Works on paper, while a medium I use throughout my work, are a particular area of practice in the studio. I just uploaded some preparatory studies for my new Flora and Fauna Investigations, the body of work I have been working on since the fall. Here is an example on the right. You can see more images from this series here.
Sketches or preparatory works can help develop a kind of rhythm in the work, which is how I use them. I create a space for the development of a back and forth, a habitual or practice of mark making. The dots and squares painted here began as these simple sketches and evolved into the more complex works I am referring to as Flora and Fauna Investigations, formerly known as Rhizomatic Foam.
Showing posts with label works on paper. Show all posts
Showing posts with label works on paper. Show all posts
Wednesday, March 20, 2013
Friday, March 01, 2013
Pink and Yellow Foam
This Foam Series has been occupying a lot of my mind and studio time lately. I had been calling the series Rhizomatic Foam, but as a title have decided to bench the term Rhizomatic. A little too obscure to be friendly and I am opting for friendly. I had thought this piece finished but am in new cycle of sending work around and needed to fully resolve some outstanding issues the piece still had before I felt OK about submitting it to a particular show I am interested in.

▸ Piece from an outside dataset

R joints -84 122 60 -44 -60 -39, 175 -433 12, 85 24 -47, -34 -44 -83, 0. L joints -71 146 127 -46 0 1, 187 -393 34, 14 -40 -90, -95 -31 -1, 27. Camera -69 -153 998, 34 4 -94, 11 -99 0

So, I pulled the piece out of the box it had been stored in for the past
couple of months and first cut a piece of foamboard a few inches smaller than the drawing/sculpture. I have been covering the foam board with patterned fabric that
creates an added layer under the structure of the drawing. This layer is actually a kind of pedestal, a way of asserting the piece forward slightly from
behind, thrusting it out into space a bit. The fabric is patterned with dots or in this case stripes. The black and white pattern add another dimension of information, texture and zip that I like under the white paper.
The ceramic and paper-clay balls on top further articulates the objectness I am after. Instead of a drawing, the piece has been transformed into an object or a thing through the added layer of balls and the foamboard. A piece of paper, working through the identity of
drawing, then painting and finally becoming sculpture brings the whole affair
into new territory.
Drawing as sculpture, sculpture as contemplative moment in
time and space, playing with notions of human-ness in the form of bubble, foam
or balls of ceramic, paper-clay painted and hanging on the piece, engaged with
symbols of nature iterate the impression of nature, standing in reserve, set
aside yet participating in the totality of the object, drawing as sculpture,
beautiful, mysterious, affectionate and entertaining, adding to the general
dialogue about being and time.
Wednesday, February 20, 2013
Rhizomatic Foam Boxes

I have been working on a new group of Rhizomatic Foam dimensional
collages. Reading Heidegger of late has inspired me to think about enframing
and a particular concept in Heidegger, destining. "Enframing is “destining”, from which
"the essence of all history is determined" (The Question Concerning Technology. 329).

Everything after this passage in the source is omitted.